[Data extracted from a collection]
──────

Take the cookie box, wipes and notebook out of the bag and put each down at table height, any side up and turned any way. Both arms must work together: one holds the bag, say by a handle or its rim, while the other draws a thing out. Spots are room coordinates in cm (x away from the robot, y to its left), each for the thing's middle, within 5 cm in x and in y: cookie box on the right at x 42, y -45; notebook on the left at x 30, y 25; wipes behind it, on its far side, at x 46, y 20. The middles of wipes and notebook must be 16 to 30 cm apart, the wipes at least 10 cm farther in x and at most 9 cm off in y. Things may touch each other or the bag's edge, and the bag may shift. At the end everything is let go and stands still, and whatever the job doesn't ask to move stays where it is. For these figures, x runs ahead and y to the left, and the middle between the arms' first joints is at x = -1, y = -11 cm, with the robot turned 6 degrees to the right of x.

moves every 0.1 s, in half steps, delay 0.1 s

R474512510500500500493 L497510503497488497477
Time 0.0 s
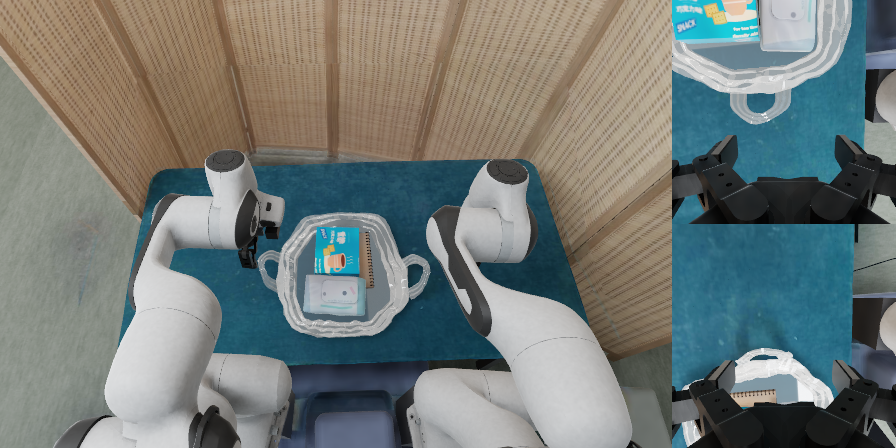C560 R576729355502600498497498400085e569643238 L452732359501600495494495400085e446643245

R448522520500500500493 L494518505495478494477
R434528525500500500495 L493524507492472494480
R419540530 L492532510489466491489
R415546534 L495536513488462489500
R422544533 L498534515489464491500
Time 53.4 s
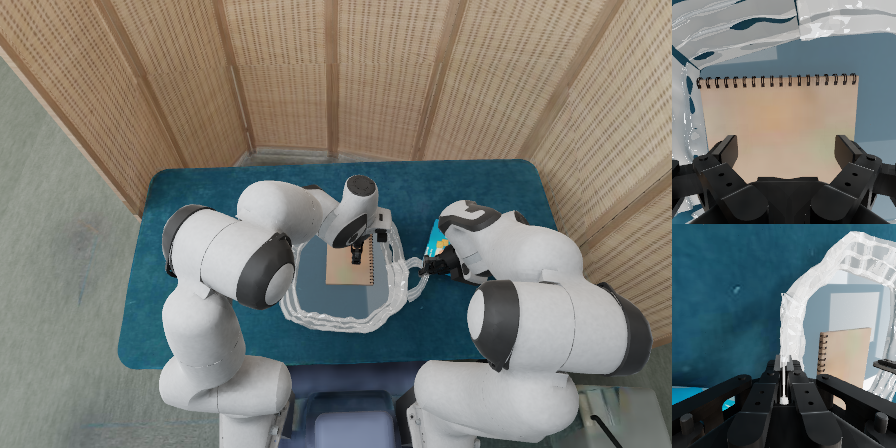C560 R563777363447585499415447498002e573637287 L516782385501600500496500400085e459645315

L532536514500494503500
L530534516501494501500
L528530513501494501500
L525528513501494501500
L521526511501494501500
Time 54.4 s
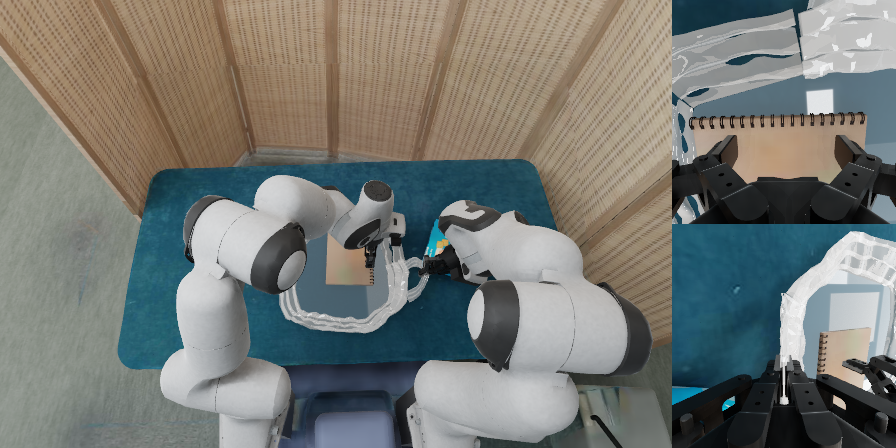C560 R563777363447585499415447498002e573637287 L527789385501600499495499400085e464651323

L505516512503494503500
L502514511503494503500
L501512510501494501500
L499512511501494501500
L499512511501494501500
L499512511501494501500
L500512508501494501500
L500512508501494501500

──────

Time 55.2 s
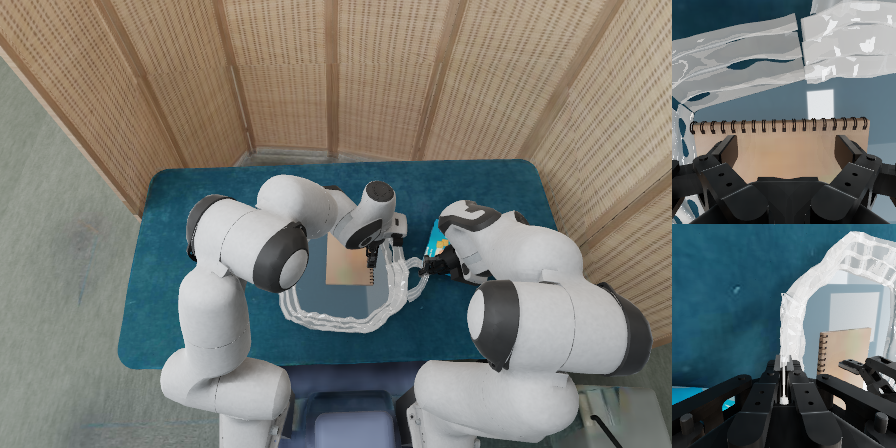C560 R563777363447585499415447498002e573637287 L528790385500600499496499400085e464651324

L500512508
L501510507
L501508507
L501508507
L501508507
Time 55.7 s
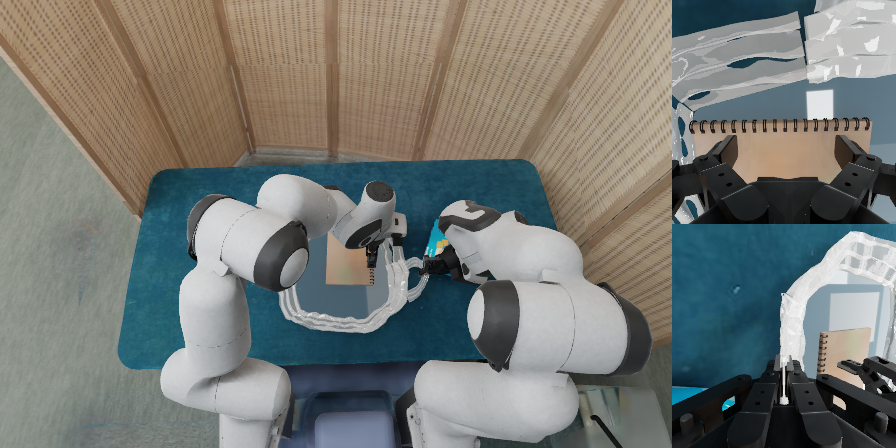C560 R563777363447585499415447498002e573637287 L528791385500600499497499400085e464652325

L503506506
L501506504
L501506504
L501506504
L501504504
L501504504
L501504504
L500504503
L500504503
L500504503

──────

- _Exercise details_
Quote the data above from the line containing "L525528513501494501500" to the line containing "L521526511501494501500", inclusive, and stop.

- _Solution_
L525528513501494501500
L521526511501494501500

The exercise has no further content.